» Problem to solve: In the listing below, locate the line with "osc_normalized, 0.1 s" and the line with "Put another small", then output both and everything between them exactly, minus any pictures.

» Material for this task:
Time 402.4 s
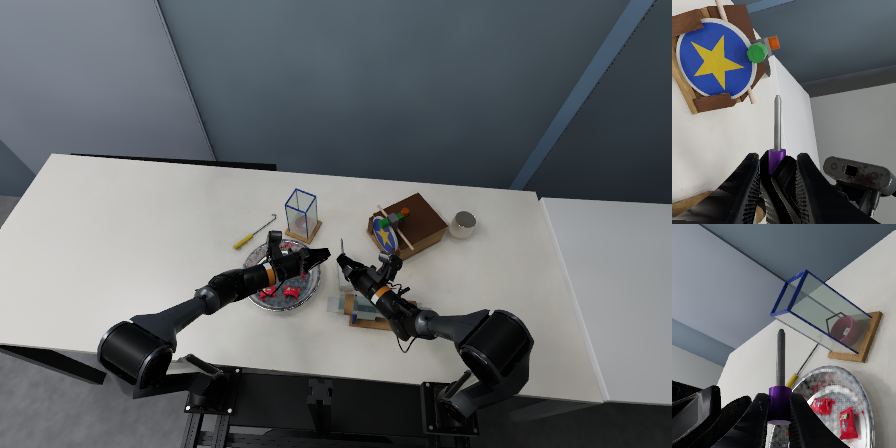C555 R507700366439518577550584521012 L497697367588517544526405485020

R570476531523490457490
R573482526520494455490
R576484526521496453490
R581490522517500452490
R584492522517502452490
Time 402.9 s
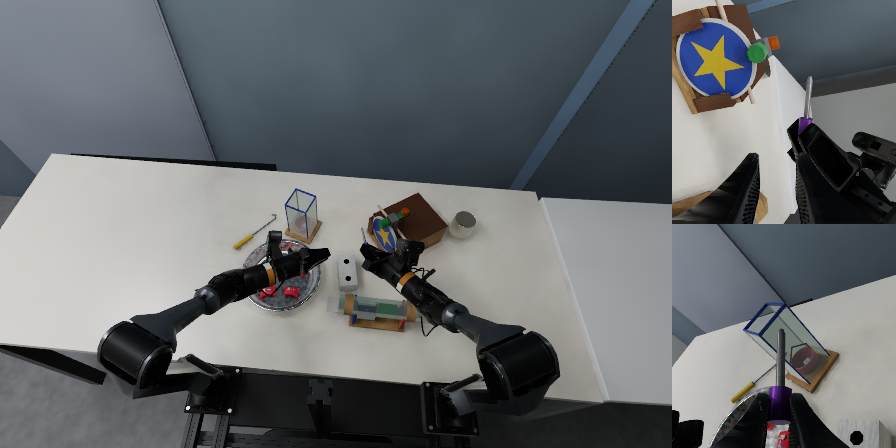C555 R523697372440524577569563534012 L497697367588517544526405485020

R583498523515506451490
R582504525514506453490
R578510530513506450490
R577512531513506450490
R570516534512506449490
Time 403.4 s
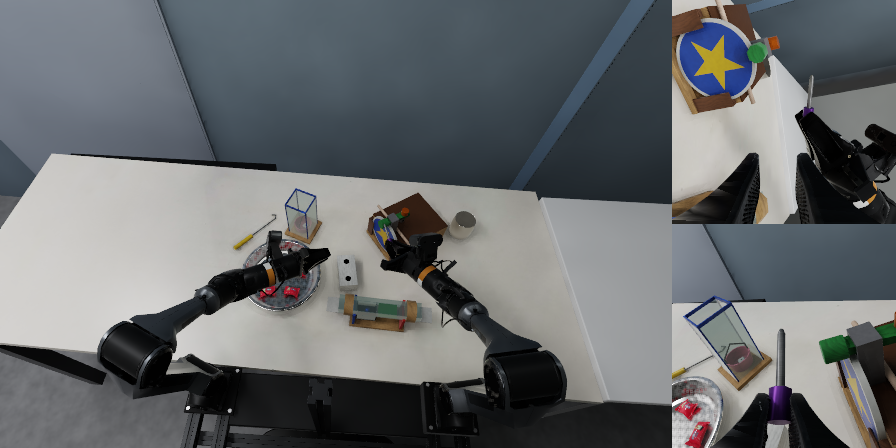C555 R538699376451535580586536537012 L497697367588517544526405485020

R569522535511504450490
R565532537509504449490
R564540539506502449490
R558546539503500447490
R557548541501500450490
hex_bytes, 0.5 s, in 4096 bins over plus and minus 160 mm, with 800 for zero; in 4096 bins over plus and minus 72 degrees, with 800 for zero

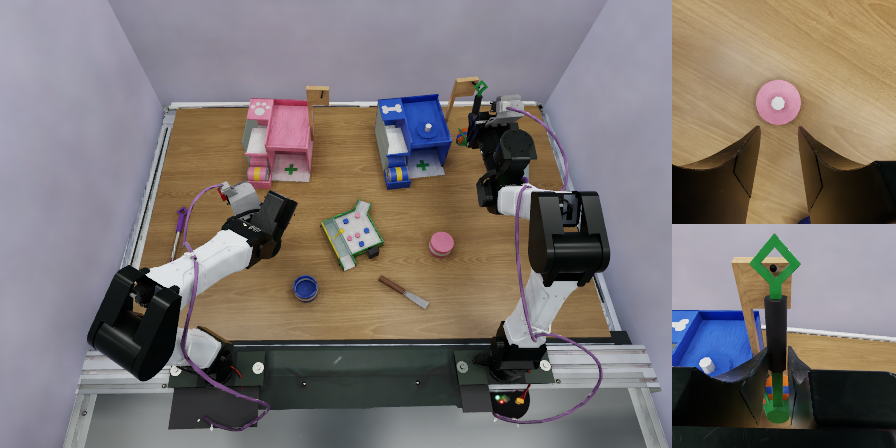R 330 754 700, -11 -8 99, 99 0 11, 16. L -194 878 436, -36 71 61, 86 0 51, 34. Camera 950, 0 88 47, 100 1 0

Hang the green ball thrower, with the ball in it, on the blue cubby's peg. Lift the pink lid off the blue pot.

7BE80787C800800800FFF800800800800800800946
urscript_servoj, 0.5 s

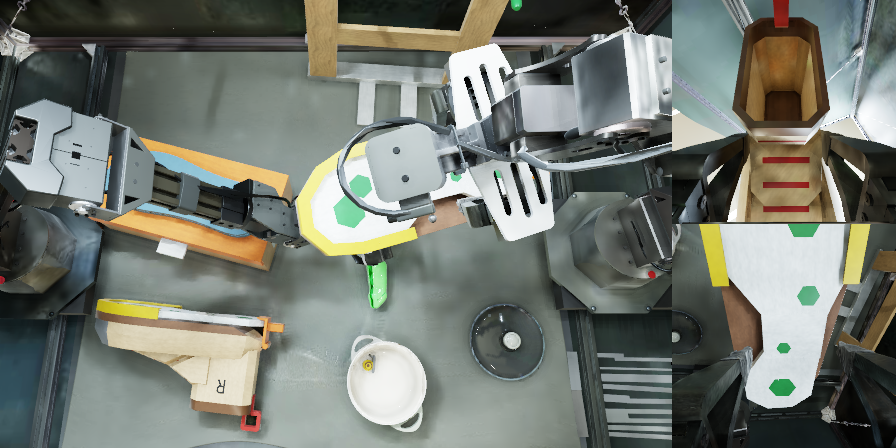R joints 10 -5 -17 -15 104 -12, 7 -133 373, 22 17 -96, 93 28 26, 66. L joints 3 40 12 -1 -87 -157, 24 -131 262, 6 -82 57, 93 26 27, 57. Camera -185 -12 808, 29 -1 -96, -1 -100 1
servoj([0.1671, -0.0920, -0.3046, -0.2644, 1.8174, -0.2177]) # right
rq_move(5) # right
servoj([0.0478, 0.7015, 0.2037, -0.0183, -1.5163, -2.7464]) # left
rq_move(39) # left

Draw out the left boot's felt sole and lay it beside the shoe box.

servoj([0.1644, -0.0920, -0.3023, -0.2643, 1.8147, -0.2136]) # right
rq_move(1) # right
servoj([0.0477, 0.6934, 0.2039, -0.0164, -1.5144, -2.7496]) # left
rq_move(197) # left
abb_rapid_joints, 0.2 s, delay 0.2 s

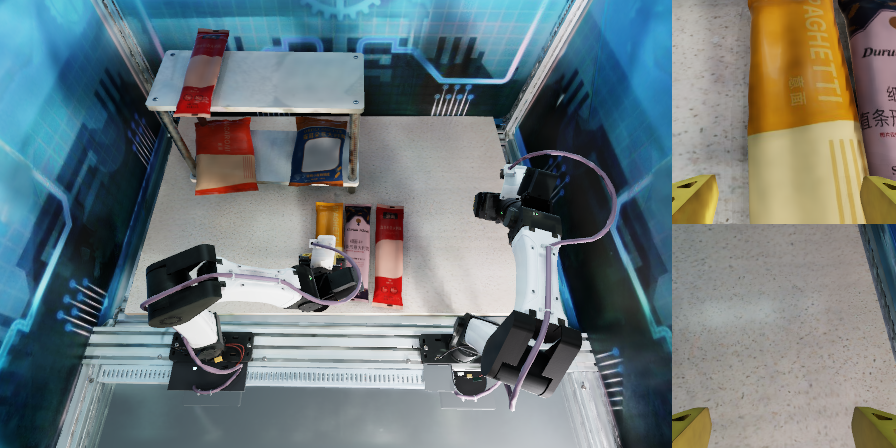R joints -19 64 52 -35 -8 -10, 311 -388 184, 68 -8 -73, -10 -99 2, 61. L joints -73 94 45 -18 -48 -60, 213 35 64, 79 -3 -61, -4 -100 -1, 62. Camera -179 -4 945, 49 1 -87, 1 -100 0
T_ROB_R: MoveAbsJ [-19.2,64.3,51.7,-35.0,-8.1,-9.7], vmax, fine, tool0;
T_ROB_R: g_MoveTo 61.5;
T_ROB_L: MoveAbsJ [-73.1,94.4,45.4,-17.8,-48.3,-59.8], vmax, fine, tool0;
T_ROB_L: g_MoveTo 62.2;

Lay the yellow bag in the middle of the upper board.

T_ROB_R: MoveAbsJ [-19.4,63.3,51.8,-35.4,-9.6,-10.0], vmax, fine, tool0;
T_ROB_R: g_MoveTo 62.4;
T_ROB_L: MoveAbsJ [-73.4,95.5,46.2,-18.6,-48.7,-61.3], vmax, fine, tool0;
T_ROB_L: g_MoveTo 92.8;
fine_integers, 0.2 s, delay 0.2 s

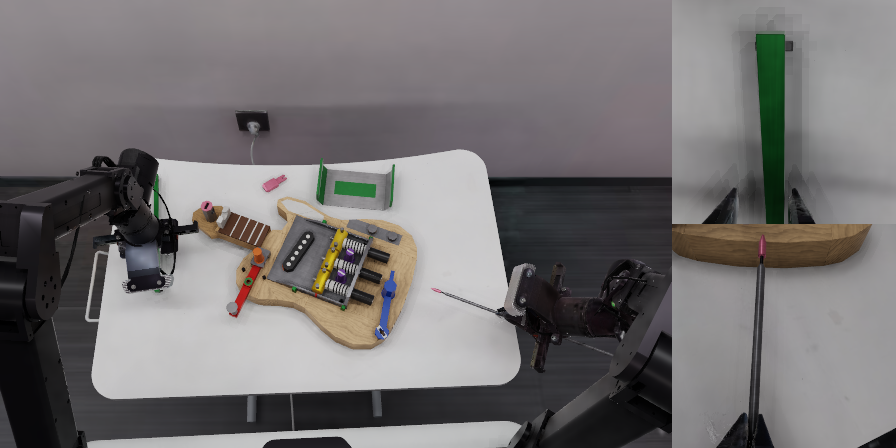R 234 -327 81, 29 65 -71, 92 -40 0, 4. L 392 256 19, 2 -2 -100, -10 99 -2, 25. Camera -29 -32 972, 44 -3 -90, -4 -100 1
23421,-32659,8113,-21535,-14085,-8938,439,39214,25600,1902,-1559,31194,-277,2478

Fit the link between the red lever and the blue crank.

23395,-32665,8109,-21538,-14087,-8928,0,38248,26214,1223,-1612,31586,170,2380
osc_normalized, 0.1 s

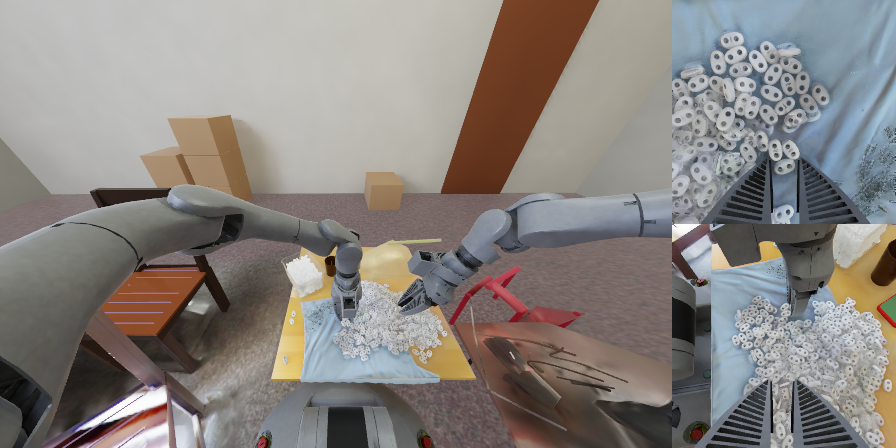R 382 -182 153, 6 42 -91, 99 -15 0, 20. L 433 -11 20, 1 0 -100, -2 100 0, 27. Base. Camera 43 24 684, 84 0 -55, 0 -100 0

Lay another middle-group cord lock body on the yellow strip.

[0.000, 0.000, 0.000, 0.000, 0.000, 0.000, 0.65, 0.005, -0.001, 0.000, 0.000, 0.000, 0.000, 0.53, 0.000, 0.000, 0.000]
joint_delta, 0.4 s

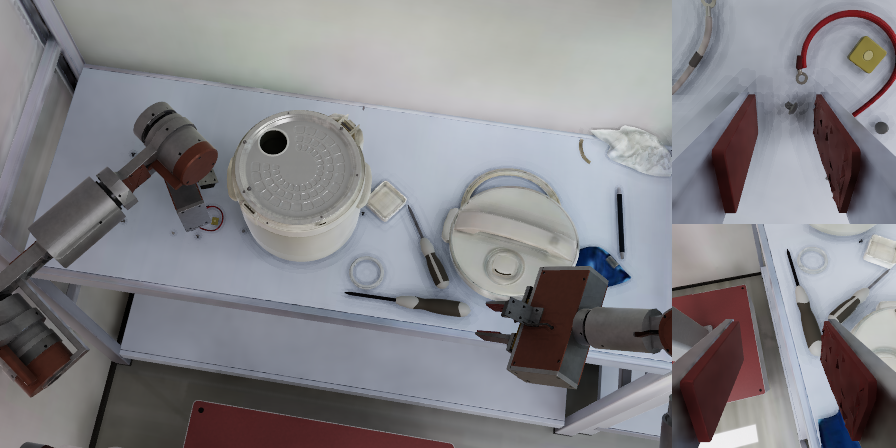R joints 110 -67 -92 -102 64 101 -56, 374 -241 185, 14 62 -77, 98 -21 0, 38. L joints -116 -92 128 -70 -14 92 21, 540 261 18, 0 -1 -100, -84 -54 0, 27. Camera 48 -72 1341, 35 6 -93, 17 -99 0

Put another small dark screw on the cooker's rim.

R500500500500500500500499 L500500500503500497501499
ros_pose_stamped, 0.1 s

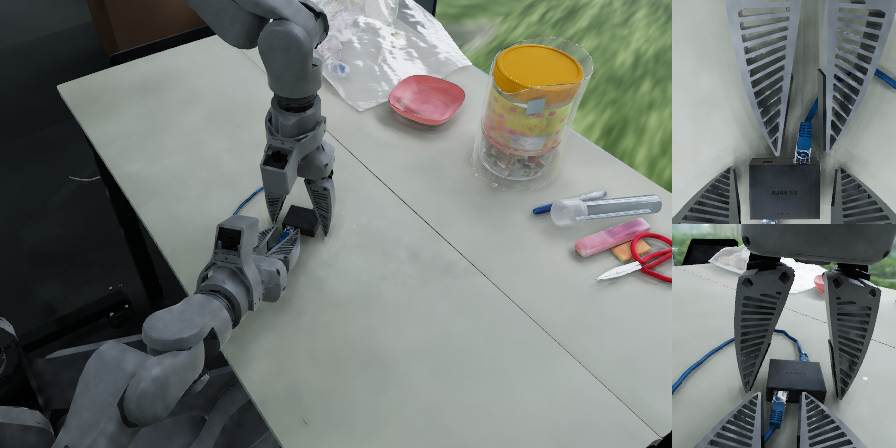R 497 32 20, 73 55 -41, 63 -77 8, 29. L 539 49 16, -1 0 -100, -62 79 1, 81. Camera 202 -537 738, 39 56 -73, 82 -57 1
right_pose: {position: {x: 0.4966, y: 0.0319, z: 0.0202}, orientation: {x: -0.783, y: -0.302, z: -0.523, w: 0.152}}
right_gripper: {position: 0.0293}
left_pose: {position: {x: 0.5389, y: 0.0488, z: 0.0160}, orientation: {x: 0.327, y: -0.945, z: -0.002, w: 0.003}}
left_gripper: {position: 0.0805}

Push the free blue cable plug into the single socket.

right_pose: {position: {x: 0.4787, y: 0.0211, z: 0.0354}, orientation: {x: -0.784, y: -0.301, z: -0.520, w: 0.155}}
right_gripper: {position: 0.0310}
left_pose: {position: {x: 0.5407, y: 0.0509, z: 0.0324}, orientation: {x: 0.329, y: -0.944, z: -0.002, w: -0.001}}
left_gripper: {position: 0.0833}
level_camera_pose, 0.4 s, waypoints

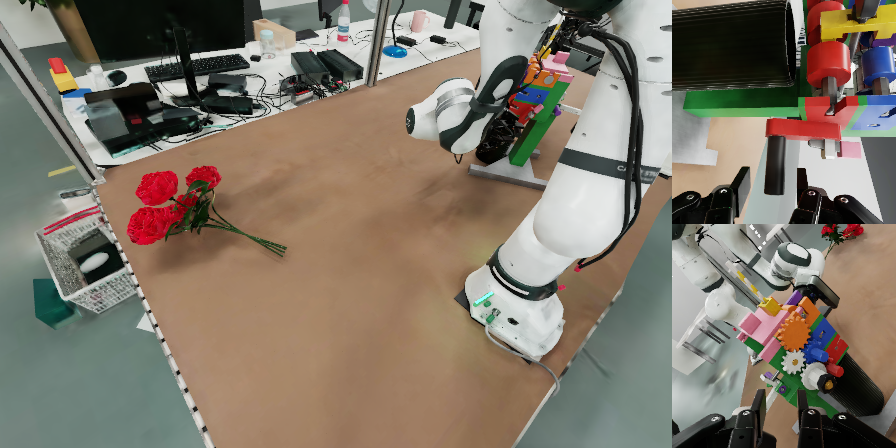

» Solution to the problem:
osc_normalized, 0.1 s

R 382 -182 153, 6 42 -91, 99 -15 0, 20. L 433 -11 20, 1 0 -100, -2 100 0, 27. Base. Camera 43 24 684, 84 0 -55, 0 -100 0

Lay another middle-group cord lock body on the yellow strip.

[0.000, 0.000, 0.000, 0.000, 0.000, 0.000, 0.65, 0.005, -0.001, 0.000, 0.000, 0.000, 0.000, 0.53, 0.000, 0.000, 0.000]
joint_delta, 0.4 s

R joints 110 -67 -92 -102 64 101 -56, 374 -241 185, 14 62 -77, 98 -21 0, 38. L joints -116 -92 128 -70 -14 92 21, 540 261 18, 0 -1 -100, -84 -54 0, 27. Camera 48 -72 1341, 35 6 -93, 17 -99 0

Put another small dark screw on the cooker's rim.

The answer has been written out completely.